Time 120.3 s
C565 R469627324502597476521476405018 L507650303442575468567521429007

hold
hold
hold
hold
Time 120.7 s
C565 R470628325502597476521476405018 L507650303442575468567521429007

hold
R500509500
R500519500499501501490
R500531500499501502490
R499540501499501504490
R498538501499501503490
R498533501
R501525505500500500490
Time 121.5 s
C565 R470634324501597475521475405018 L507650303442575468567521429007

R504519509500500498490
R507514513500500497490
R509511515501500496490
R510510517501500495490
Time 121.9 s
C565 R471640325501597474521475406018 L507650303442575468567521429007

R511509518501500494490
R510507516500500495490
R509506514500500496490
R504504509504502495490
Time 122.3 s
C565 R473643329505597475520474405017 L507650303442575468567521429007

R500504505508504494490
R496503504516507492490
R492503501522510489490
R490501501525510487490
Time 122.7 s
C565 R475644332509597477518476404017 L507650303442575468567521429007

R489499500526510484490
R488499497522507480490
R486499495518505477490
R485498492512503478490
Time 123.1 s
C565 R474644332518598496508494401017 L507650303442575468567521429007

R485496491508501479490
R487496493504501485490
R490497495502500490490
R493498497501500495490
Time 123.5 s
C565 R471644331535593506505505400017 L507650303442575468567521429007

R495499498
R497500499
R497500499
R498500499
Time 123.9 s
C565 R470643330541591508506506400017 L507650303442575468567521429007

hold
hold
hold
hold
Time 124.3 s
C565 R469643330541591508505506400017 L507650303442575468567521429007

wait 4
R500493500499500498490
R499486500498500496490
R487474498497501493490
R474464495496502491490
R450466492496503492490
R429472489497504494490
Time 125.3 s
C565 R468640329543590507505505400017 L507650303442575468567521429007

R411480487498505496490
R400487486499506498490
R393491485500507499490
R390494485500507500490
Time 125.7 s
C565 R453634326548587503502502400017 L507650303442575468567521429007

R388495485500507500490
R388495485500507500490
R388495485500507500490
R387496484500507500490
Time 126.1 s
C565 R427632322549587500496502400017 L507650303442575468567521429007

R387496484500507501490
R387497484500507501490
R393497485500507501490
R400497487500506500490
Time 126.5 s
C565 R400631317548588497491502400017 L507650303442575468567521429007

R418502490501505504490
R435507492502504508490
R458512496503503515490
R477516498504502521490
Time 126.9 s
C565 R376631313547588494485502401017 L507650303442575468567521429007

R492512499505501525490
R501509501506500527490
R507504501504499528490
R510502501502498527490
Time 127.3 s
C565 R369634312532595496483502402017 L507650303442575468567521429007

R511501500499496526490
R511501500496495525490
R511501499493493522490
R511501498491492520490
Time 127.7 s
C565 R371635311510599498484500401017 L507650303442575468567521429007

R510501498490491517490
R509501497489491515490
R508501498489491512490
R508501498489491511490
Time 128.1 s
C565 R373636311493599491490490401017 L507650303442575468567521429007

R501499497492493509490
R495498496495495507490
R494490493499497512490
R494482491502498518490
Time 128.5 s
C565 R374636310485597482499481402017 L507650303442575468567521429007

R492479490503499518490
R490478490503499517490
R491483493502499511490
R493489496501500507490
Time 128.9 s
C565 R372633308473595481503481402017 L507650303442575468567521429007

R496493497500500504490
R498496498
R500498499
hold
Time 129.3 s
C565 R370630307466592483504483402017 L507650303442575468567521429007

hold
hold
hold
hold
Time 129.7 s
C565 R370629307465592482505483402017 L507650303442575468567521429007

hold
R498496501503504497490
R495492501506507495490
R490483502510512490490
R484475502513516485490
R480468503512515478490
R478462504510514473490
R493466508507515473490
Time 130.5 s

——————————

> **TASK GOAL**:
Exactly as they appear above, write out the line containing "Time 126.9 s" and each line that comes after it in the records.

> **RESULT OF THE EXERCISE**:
Time 126.9 s
C565 R376631313547588494485502401017 L507650303442575468567521429007

R492512499505501525490
R501509501506500527490
R507504501504499528490
R510502501502498527490
Time 127.3 s
C565 R369634312532595496483502402017 L507650303442575468567521429007

R511501500499496526490
R511501500496495525490
R511501499493493522490
R511501498491492520490
Time 127.7 s
C565 R371635311510599498484500401017 L507650303442575468567521429007

R510501498490491517490
R509501497489491515490
R508501498489491512490
R508501498489491511490
Time 128.1 s
C565 R373636311493599491490490401017 L507650303442575468567521429007

R501499497492493509490
R495498496495495507490
R494490493499497512490
R494482491502498518490
Time 128.5 s
C565 R374636310485597482499481402017 L507650303442575468567521429007

R492479490503499518490
R490478490503499517490
R491483493502499511490
R493489496501500507490
Time 128.9 s
C565 R372633308473595481503481402017 L507650303442575468567521429007

R496493497500500504490
R498496498
R500498499
hold
Time 129.3 s
C565 R370630307466592483504483402017 L507650303442575468567521429007

hold
hold
hold
hold
Time 129.7 s
C565 R370629307465592482505483402017 L507650303442575468567521429007

hold
R498496501503504497490
R495492501506507495490
R490483502510512490490
R484475502513516485490
R480468503512515478490
R478462504510514473490
R493466508507515473490
Time 130.5 s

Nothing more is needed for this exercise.